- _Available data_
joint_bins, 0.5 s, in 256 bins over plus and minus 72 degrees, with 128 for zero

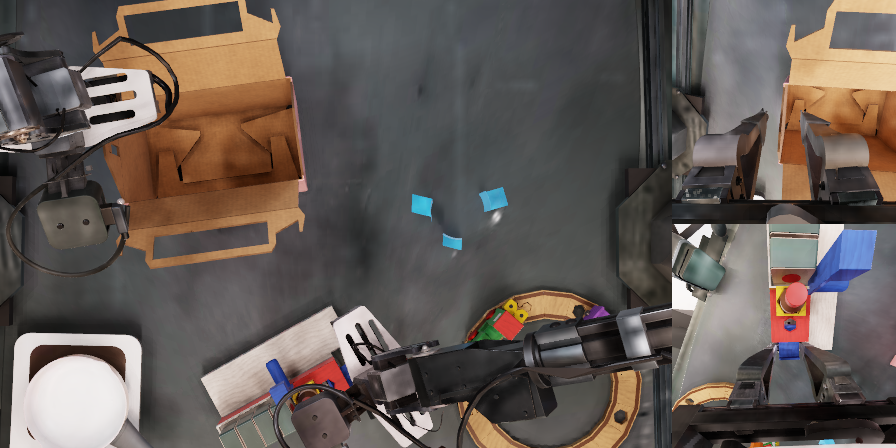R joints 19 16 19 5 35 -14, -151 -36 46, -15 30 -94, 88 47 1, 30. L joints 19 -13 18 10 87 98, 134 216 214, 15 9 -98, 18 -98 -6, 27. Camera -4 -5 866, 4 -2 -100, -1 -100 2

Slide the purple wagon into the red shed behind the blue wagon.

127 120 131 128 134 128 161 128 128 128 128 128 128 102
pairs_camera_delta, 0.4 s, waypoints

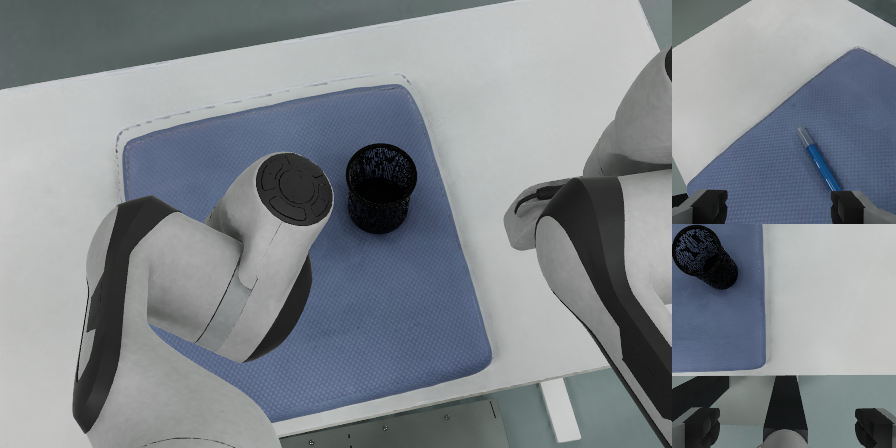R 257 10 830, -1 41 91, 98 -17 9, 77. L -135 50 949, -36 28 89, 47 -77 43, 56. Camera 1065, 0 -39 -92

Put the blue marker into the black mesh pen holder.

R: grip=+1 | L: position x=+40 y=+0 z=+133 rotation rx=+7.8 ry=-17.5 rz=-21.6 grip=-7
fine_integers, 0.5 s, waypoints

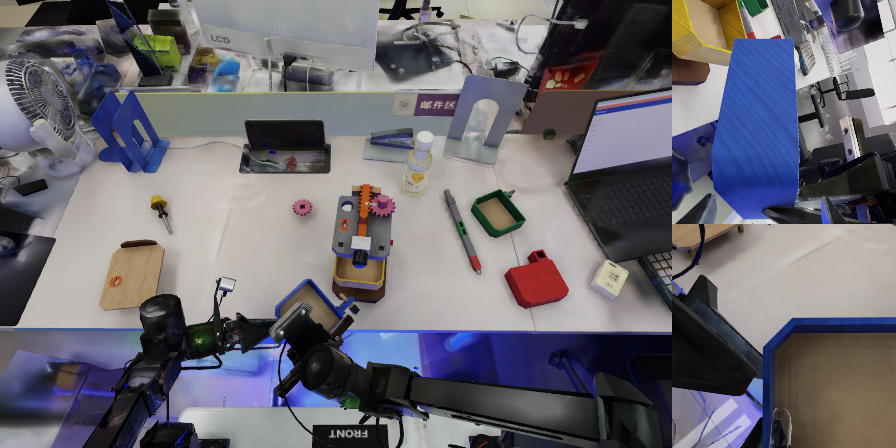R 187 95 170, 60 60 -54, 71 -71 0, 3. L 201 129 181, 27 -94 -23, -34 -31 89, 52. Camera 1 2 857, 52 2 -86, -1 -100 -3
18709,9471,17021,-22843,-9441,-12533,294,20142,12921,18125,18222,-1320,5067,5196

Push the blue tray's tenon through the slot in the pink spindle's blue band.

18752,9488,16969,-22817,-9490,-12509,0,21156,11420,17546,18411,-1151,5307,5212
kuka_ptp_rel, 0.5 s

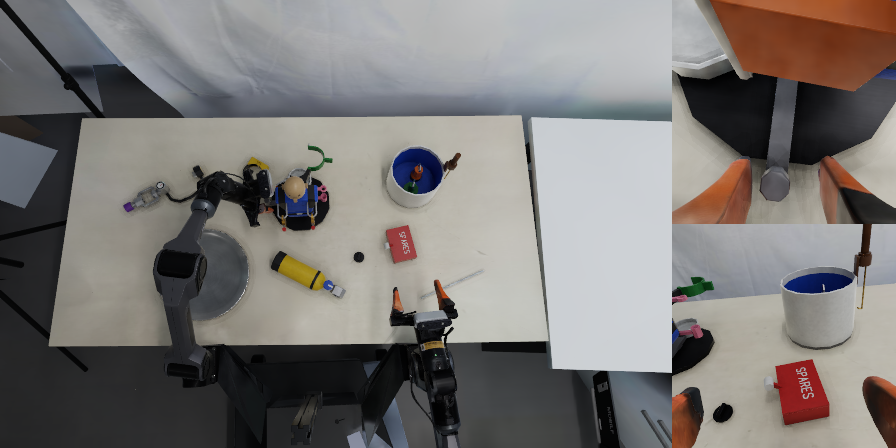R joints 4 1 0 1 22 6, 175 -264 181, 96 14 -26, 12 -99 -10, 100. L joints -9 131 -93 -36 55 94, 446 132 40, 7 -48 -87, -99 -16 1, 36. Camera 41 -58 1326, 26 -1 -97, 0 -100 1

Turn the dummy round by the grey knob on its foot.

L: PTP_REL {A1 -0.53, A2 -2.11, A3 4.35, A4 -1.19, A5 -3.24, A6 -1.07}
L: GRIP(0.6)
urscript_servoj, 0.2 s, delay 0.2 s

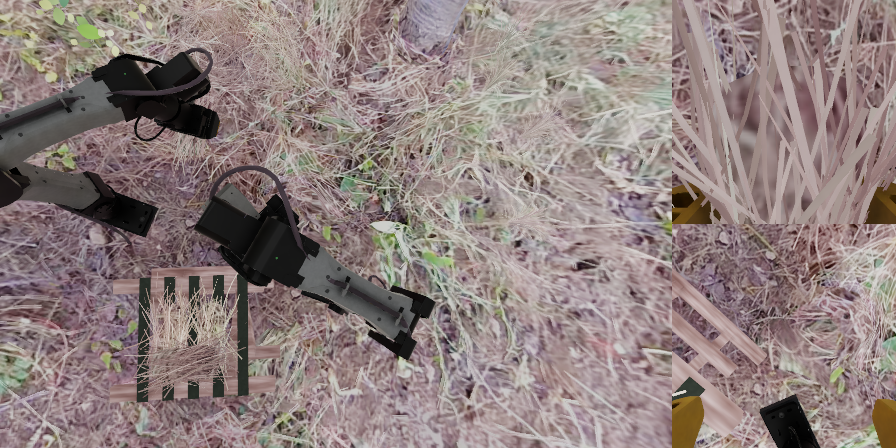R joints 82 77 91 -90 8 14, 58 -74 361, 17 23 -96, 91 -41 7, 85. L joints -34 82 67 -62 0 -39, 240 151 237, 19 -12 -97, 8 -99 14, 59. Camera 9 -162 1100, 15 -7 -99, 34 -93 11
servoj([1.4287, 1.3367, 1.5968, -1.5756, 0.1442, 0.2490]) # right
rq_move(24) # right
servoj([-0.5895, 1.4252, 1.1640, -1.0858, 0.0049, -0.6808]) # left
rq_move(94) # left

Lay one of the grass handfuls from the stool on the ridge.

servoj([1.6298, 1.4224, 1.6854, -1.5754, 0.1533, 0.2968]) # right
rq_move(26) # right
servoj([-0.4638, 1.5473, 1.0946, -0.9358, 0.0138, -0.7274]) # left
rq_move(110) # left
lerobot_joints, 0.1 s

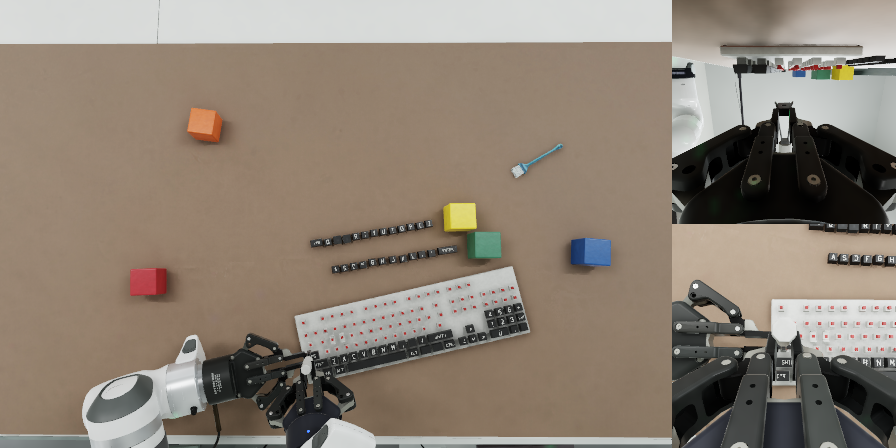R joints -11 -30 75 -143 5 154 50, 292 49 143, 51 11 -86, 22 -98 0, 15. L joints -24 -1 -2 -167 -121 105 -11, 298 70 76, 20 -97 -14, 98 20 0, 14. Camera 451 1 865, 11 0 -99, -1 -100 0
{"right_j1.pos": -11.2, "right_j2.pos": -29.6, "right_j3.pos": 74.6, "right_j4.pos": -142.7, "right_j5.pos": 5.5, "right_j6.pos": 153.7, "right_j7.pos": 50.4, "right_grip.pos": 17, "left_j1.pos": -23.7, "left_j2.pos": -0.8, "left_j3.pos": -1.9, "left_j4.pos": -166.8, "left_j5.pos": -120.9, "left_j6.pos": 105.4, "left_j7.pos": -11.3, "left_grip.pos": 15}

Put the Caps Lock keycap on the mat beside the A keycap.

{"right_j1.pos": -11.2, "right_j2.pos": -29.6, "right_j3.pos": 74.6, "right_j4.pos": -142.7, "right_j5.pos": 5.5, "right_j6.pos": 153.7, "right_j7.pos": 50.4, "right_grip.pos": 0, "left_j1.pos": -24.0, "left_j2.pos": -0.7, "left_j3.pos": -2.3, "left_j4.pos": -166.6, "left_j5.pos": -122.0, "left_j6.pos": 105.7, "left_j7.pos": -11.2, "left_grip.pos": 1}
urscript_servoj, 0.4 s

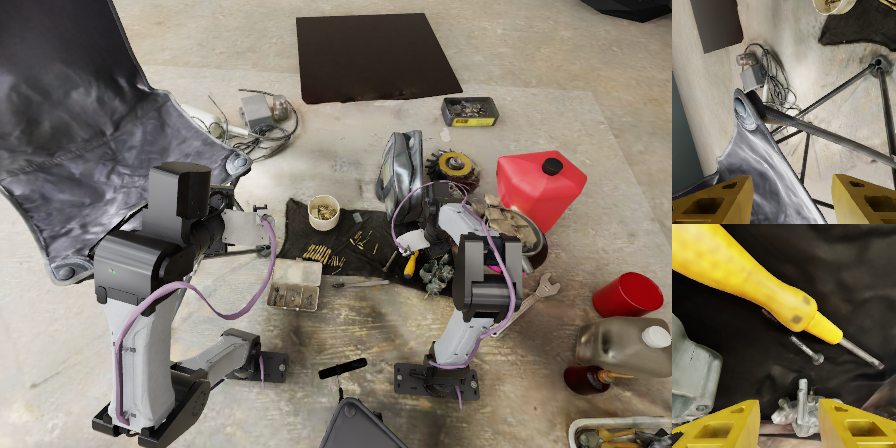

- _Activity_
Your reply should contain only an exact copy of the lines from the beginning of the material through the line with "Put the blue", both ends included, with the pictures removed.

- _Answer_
joint_bins, 0.5 s, in 256 bins over plus and minus 72 degrees, with 128 for zero

R joints 19 16 19 5 35 -14, -151 -36 46, -15 30 -94, 88 47 1, 30. L joints 19 -13 18 10 87 98, 134 216 214, 15 9 -98, 18 -98 -6, 27. Camera -4 -5 866, 4 -2 -100, -1 -100 2

Slide the purple wagon into the red shed behind the blue wagon.

127 120 131 128 134 128 161 128 128 128 128 128 128 102
pairs_camera_delta, 0.4 s, waypoints

R 257 10 830, -1 41 91, 98 -17 9, 77. L -135 50 949, -36 28 89, 47 -77 43, 56. Camera 1065, 0 -39 -92

Put the blue marker into the black mesh pen holder.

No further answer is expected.